Любить Пушкина и не побывать в Михайловском невозможно. И однажды мы отправились туда двумя машинами: в одной Валентина Тихоновна Панфилова с мужем, в другой — Мишка, Оля и я. Валя как настоящий директор театра все заранее узнала — где остановиться, куда пойти. Приехали сначала в Святые горы, были на могиле Пушкина в Святогорском монастыре. Добрались до гостиницы. Какая-то она такая оказалась «советская». Валентина Тихоновна говорит: «Нет, нет, нет. Здесь мы жить не будем». Тут же позвонила куда-то, узнала, что есть гостевой домик в самом Михайловском. Едем туда. По дороге заезжаем в усадьбу к Ганнибалам. И, наконец, оказываемся в Михайловском. Дом Пушкина маленький — три комнатки, кухня, верандочка. Рядом — избушка Арины Родионовны. А с верандочки лестница ведет прямо к речке Сороти. И сама усадьба небольшая. Гуляем по аллеям, рядом экскурсия и вдруг слышу абсолютно оперное колоратурное сопрано: «Я помню чудное мгновенье». Оборачиваюсь, экскурсоводша в экстравагантной шляпе поет. Думаю: «Мать честная! Это что-то невероятное».

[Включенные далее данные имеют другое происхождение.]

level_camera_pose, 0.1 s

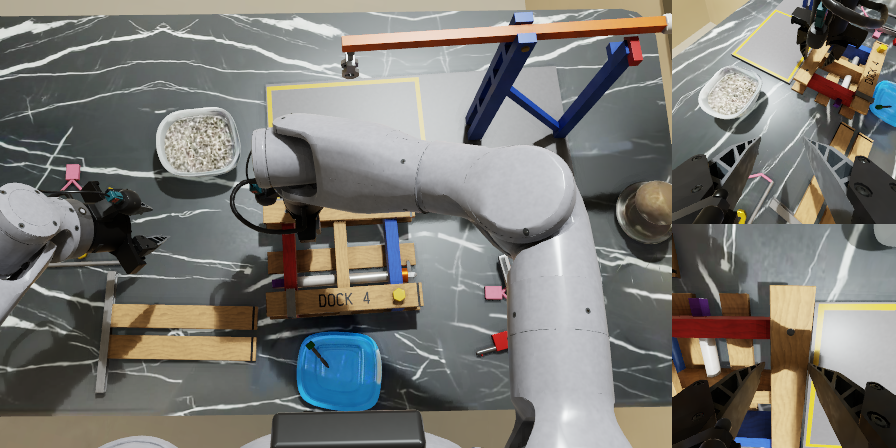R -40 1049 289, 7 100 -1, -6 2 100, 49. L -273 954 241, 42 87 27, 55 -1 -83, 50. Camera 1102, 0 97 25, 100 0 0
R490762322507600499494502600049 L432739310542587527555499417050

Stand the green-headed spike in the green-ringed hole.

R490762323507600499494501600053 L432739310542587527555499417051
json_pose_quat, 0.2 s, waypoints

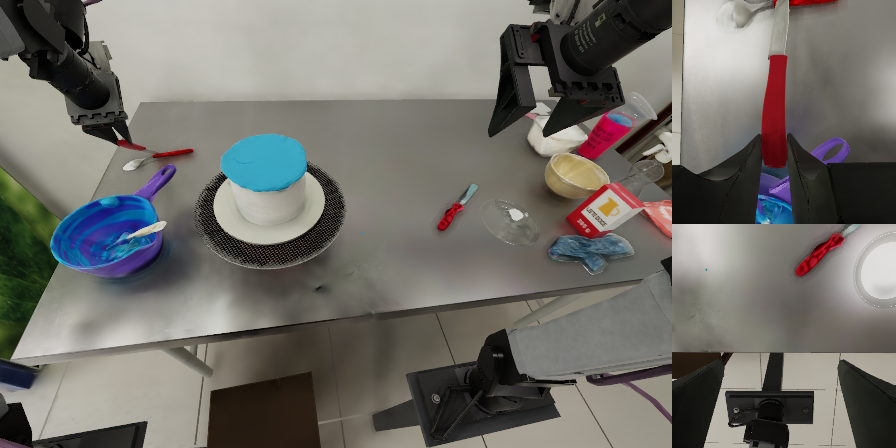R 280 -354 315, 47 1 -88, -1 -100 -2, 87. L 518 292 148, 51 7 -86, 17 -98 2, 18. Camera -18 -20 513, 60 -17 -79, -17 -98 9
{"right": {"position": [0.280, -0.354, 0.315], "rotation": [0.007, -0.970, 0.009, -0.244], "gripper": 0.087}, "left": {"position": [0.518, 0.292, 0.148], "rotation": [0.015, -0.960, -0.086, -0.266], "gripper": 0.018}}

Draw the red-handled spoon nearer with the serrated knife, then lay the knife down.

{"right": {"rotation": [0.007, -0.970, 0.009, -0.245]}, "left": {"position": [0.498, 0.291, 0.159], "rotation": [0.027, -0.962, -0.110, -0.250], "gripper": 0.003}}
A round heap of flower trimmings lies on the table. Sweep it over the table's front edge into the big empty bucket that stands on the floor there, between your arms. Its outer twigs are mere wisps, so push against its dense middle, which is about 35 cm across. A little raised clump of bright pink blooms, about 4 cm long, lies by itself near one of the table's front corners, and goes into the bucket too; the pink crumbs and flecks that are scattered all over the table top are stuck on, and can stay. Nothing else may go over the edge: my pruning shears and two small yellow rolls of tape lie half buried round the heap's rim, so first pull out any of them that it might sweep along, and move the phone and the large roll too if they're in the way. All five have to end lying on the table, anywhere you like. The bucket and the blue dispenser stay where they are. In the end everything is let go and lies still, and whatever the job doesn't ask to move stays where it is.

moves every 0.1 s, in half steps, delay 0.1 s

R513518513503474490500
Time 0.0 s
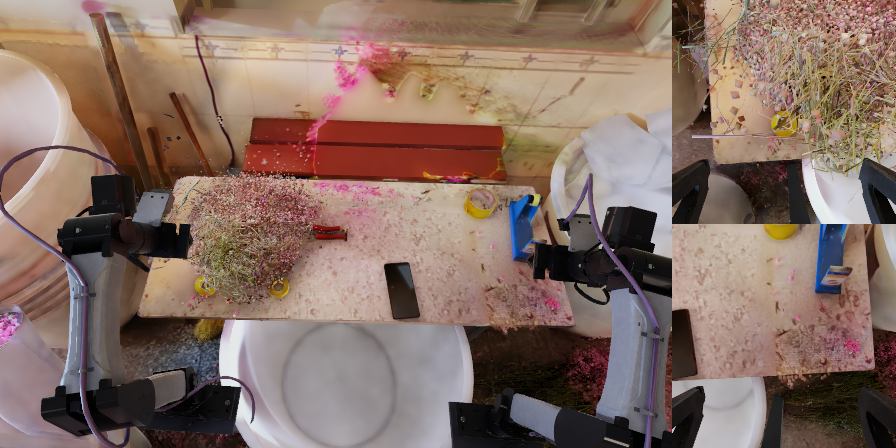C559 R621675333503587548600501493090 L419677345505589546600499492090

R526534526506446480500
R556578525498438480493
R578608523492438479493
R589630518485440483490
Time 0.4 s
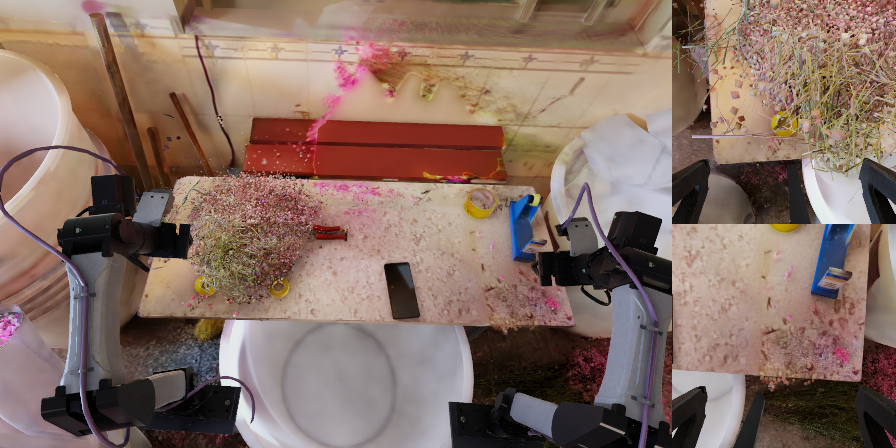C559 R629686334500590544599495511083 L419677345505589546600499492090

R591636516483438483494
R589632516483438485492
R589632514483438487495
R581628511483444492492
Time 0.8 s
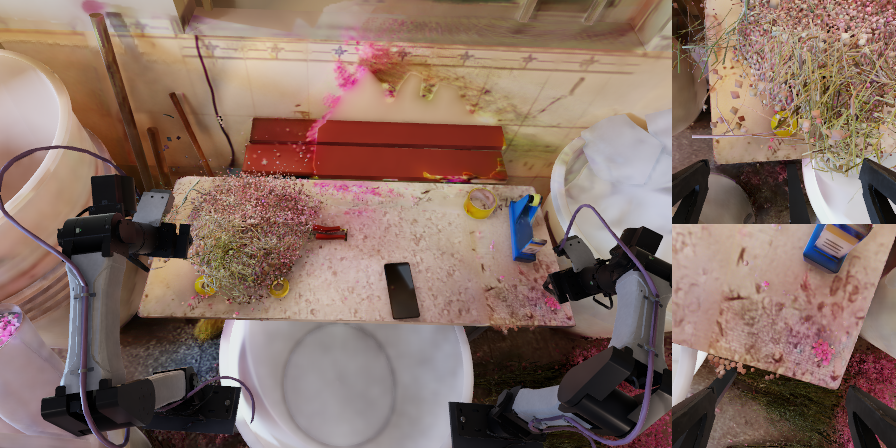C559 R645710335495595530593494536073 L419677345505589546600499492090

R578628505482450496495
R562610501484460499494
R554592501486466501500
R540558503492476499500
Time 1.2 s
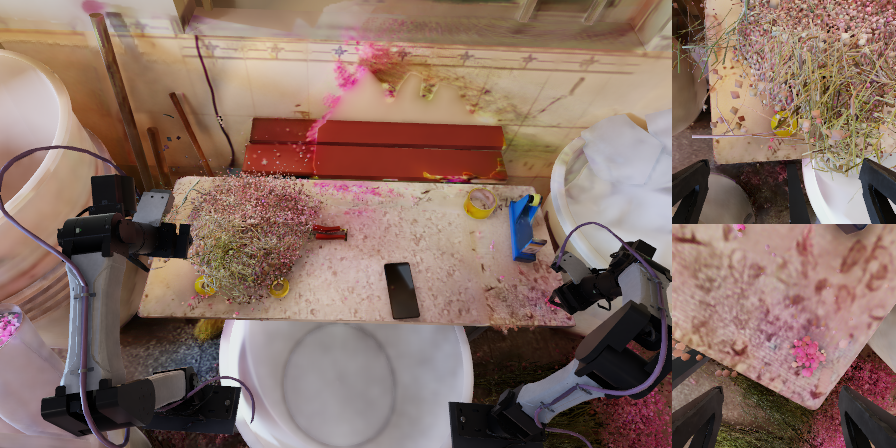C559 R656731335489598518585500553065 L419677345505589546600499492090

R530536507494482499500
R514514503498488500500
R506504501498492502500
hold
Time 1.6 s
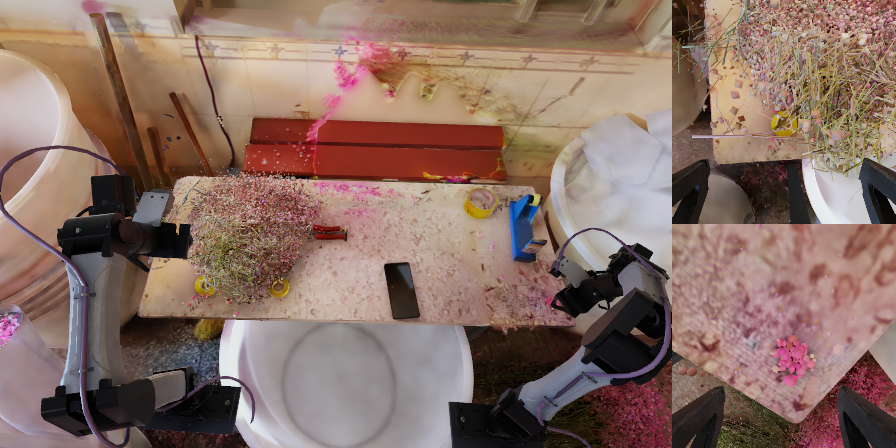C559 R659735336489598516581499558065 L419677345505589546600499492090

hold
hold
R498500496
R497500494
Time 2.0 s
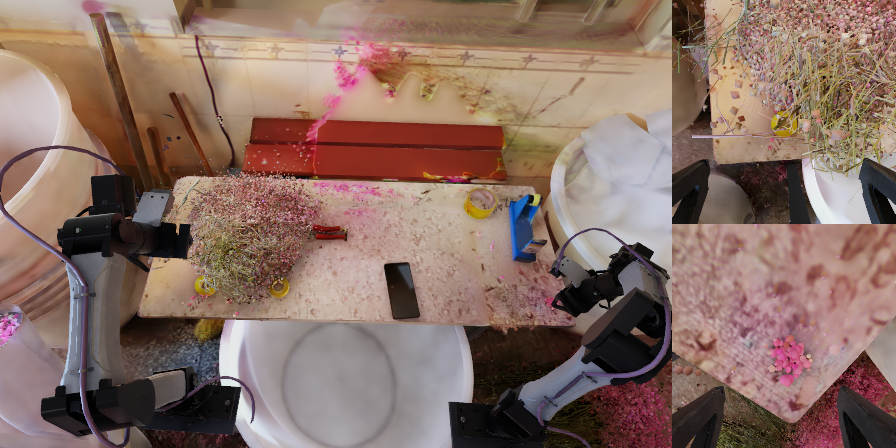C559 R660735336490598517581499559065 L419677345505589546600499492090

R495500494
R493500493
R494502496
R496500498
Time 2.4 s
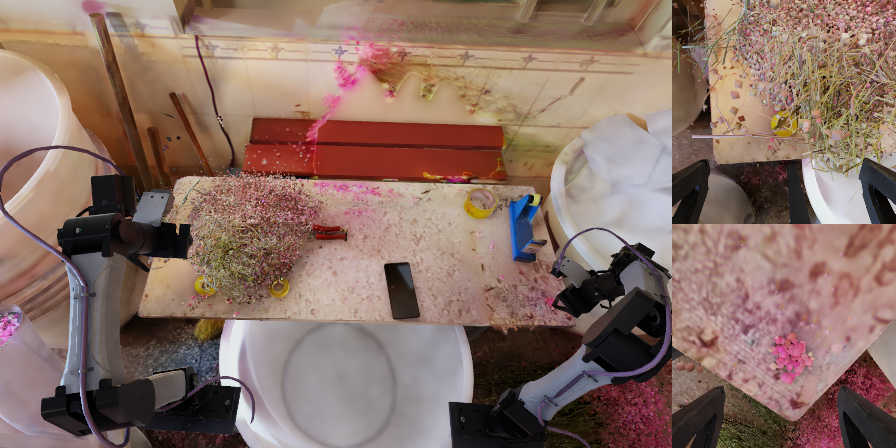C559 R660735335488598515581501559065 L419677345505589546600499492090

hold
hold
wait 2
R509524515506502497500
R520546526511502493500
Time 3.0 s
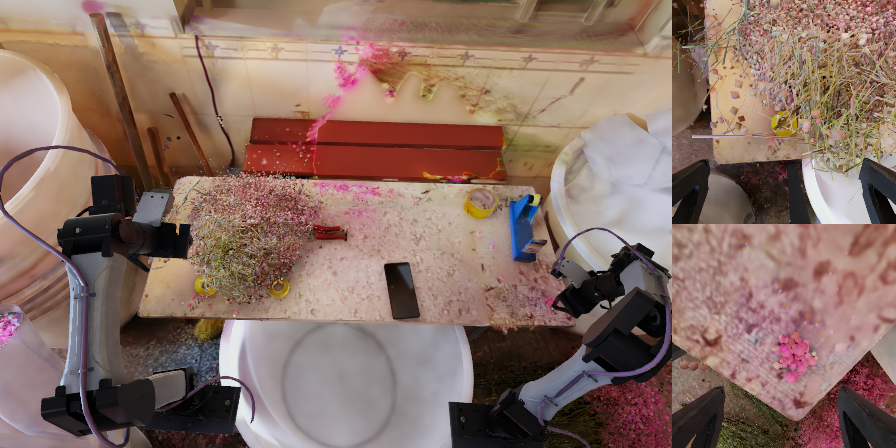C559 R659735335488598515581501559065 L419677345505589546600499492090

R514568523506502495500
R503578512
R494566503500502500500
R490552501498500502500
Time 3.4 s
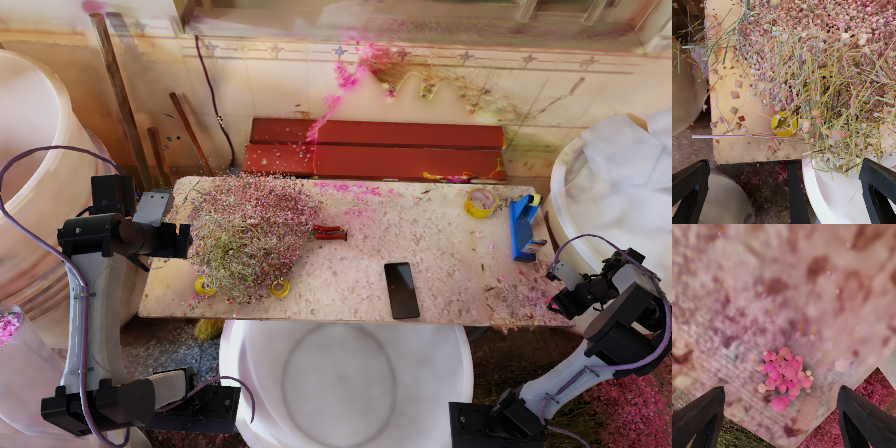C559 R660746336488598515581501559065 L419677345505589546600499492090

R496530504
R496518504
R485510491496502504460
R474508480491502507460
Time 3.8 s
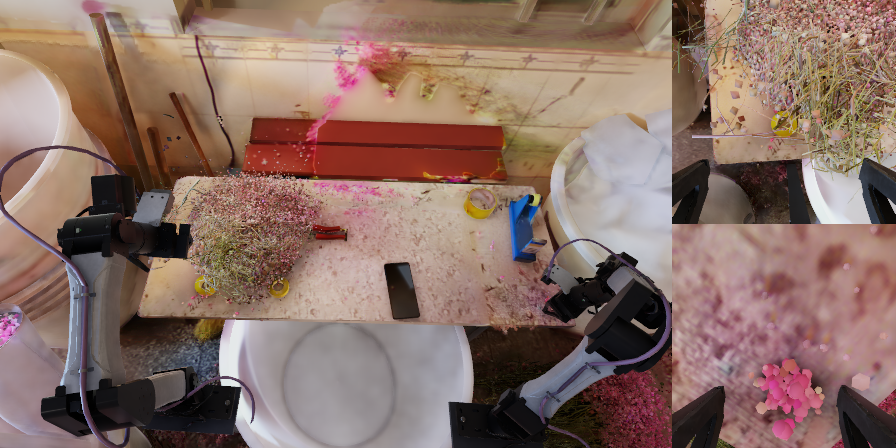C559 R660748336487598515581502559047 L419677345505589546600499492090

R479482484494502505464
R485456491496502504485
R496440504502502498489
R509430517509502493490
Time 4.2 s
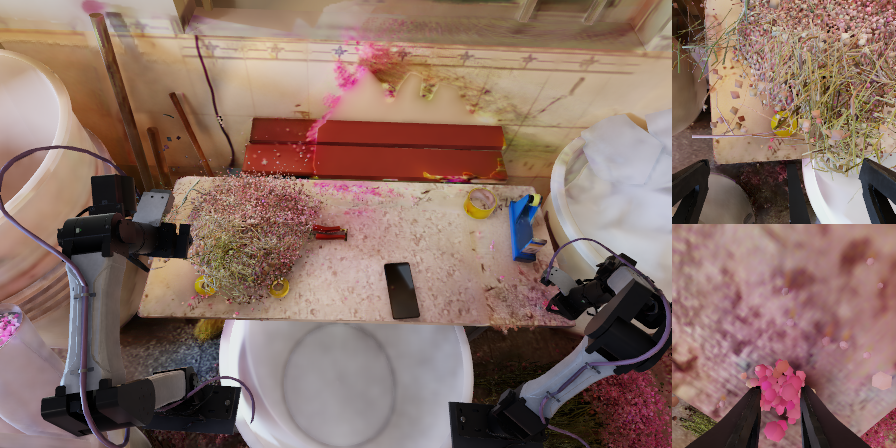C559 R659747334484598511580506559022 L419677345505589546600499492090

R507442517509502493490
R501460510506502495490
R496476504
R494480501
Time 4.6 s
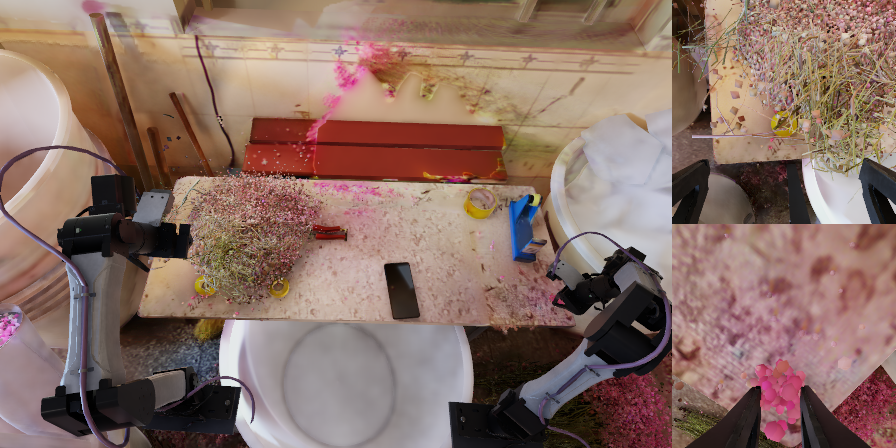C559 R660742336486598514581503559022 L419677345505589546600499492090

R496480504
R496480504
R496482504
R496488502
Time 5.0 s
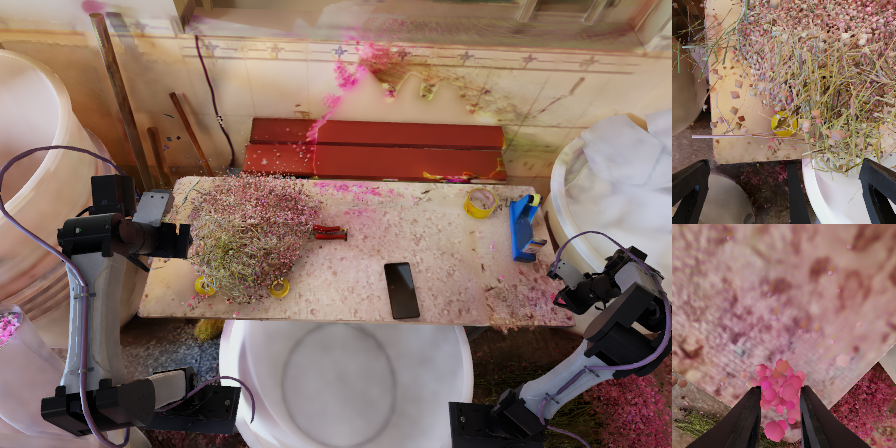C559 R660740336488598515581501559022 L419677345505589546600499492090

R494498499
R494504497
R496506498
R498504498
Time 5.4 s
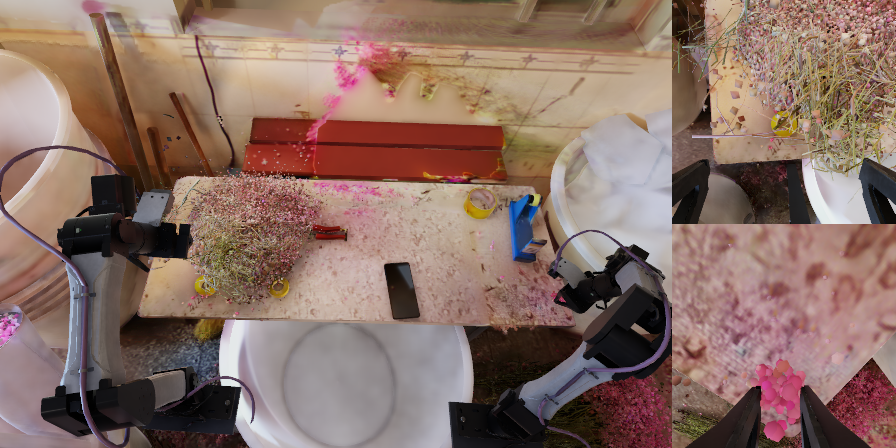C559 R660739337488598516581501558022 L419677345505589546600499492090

А на следующее утро, в шесть часов, когда никого еще нет, я отправляюсь к Сороти. А идти надо так: из дома, где мы живем сначала по гравийной дорожке, потом по песчаной. И такая вокруг тишина, что звук моих сандалий ощущается как громыхание. Прохожу прямо по усадьбе, мимо дома Пушкина, и все время думаю как он стоял на крыльце и встречал Дельвига, глядя вот на эту вот калитку. Выхожу из калитки, и вдруг вижу — колея. Причем, не шинами машин наезжена, а телегой! Колея от телеги, совсем как при нем. И вот эта тишина, трава на заливных лугах, густая невероятно, это ясное утро — все пушкинское. Вдруг слышу звук из детства, как-будто дерево об дерево стучит, а я уж давно городской житель, не сразу поняла — ведь это же молотилка! Не механическая, а вот именно такая, какой в Алексеевке молотили хлеб!
В Михайловском у меня было ощущение, будто бы я вернулась домой. И, конечно, надо обязательно свозить туда внуков. Вот сейчас подрастут немножко и поедем!